One of the more consistent series of findings from my analyses is the importance of how students perceive the campus’ racial climate and its related institutional aspects. For these students, considering how committed their colleges were to racial diversity was often more influential on their views of race and inequality when they left college than cross-race interactions during college.
As another example, simply asking students how visible they perceived one group to be compared to their own was a more stable predictor of White students’ views of race and inequality at the end of college than any measure of who they interacted with during that time. This indicates that even when you increase racial and ethnic minority student representation, you must work to implement structural and cultural changes on campus.
One possible institutional change is the modification of the curriculum to encourage engagement in discussions about race and inequality, whether in general education classes or cross-listed departmental course that educate students about field-specific content. Other campus changes include institutional support for specific student group centers and groups on campus (such as a Black Students Union or Chicano Students Association), stringent and consistent enforcement of policies for handling racial discrimination and hostile language toward groups on campus, and cluster hiring initiatives to increase faculty diversity. Without further consideration of how college campuses can influence whether and how students interact with one another, the ability to have fulfilling and positive interactions across racial and ethnic lines and learn about race and inequality will be extremely limited.
A critical lesson here is how the framing of cross-race interactions as an educational component of the “benefits of diversity” means the folktale we started privileges White students’ educational and social experiences during college. It frames racial and ethnic minority students as automatically benefiting from college simply by being there, and it assumes that these campuses are inclusive and equitable places for them. As we have seen from many of the recent incidents around the country, this is far from the case. The arguments in many affirmative action cases too often boil down to justifying why the outcomes that race-conscious policies produce (such as increasing racial and ethnic minorities on campus along with the prevalence of varying knowledge and experiences) are important for White students’ consumption and education—and that White students are the unspoken but unchallenged leaders of tomorrow.
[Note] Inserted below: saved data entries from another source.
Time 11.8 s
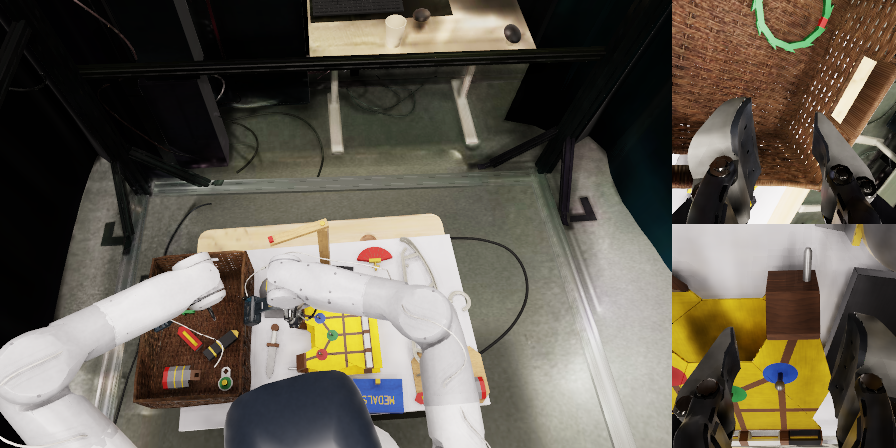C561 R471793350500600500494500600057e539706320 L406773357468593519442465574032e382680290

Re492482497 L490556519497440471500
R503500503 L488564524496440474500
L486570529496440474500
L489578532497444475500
The folktale is not just about students; it’s also about the presumed equitable and inclusive campus educators and administrators have constructed before students arrive for their college years. To borrow an important point from the #BlackLivesMatter movement: before you can say and support that “all lives matter,” you must understand, accept, and actively pursue structural and cultural changes to affirm that “Black lives matter.” This same lesson goes not just for students, but also the educators and leaders who have yet to overcome the systemic aspects of race and inequality that permeate their campuses and continue to privilege Whites. Without such in-depth considerations, we will continue to find that higher education, elite and otherwise, perpetuates racial inequality.